I always thought The First Cut is the Deepest was a song about young love, but now I realise Cat Stevens was clearly in the process of buying a house when he wrote it.
It didn't take long, but we've just suffered our first heartbreak. We have been looking for houses in Wicklow and north Wexford. My wife will still need to commute to work in south Dublin, so proximity to the M11 is important. Other than that, we are open to any and all suggestions.
A slight problem: when the bank found out I was a stay-at-home parent who dabbles in a bit of writing, they threw a cold bucket of slop over me and told me to never come back. They then brought me down a back alley and beat me senseless with brass knuckles and baseball bats before throwing me in a dumpster filled with even more slop. Metaphorically speaking, you understand.
Based on the mortgage we have been preliminarily offered, our monthly repayments would be less than half of what we are currently paying in rent. This seems slightly strange to me. I had hoped our lucky chosen lender would take into account our decade-long history of paying extortionate monthly sums on time and in full. But, alas, no. You’ll get what you’re given and that’ll be the end of it.
I mean, honestly, who would you trust more on matters of risk assessment? The multibillion Irish banking sector or a guy who hasn’t worn pants in six months?
So we have a little less in our budget than we initially imagined. Stick it on the bill.
In our search for a house we have noticed a curious thing. The estate agents encountered so far seem universally and thoroughly disinterested. Whether the house in question is sold or not seems irrelevant.
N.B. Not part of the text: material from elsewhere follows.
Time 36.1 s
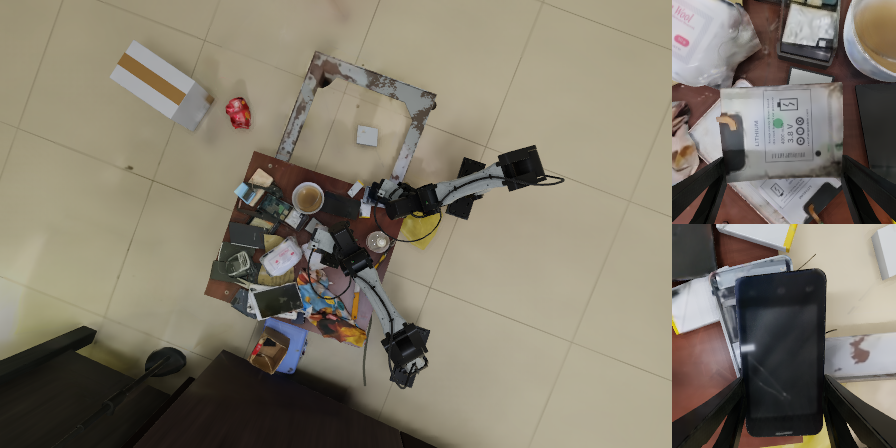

As someone who gets uncomfortable around over-eager salespeople, this hands-off approach wasn't exactly unwelcome, but surprising nonetheless. Maybe I watch too much TV. I was expecting Annette Benning in American Beauty. Cookies in the oven, that sort of thing. And people say I have my head in the clouds.
It was old, creaky and draughty, but who didn't grow up in a draughty house?
If there are any estate agents reading this, please, at least open the windows. Let a little air in. Give the house a quick once-over with a hoover. If you really want to push the boat out, crack open that can of Pledge you’ve been keeping for special occasions.
Anyway, back to the heartbreak. We are looking at houses. It’s real. It’s happening. After a few disappointing duds, we found a house we liked. The more we thought about it, the more we liked it. It was in a small Wexford village consisting of a pub, a church, a graveyard, a school, and one other house. And it was five minutes from the beach.
There was a lot wrong with the house, but we saw past all that. We had our magic blinkers of potential on. It was a hodgepodge of extensions based around a solid structure. It was old, creaky and draughty, but who didn’t grow up in a draughty house? We can sort out a bit of a draught. There were a few patches of suspicious mould, but the house had been vacant for a while. It probably needed a new boiler. It definitely needed a new bathroom. These are all obstacles we could overcome.
We had suspicions there might be more serious issues (the estate agent mentioned rising damp), so we hired a surveyor to inspect the property before we put in an offer.
In the meantime we did what we always do and let our imaginations run wild. I genuinely had no idea how emotionally exhausting looking for a house would be. I thought we would approach things in a sensible and objective manner. But it is so easy to become invested in a house you have seen only once.
The day we got the survey back was the day the music died
You can imagine your life there; your future there. You can imagine your children running wild in the back garden, traipsing through the kitchen in muddy wellies, not a care in the world. We could grow old in this house, you think, and our children will feel safe and loved and happy.
So that was a nice week. The day we got the survey back was the day the music died. It was long and detailed. After I read it I felt truly crestfallen. It was less a reality check and more a punch in the stomach. The house, it turns out, is a complete and utter money pit. It needs to be rewired, replumbed, insulated. Windows and doors need to be replaced, the shed is basically composed of asbestos. Gutters need to be replaced; it needs a new septic tank. The site was most likely prone to flooding. There was mention of woodworm, and yes: rising damp. The list went on.
Were we blind? The house honestly didn’t look that bad. The surveyor estimated it would cost, at the very least, €100,000 to sort out the most egregious problems.
We need a place to live. I’m now getting worried we won’t find one.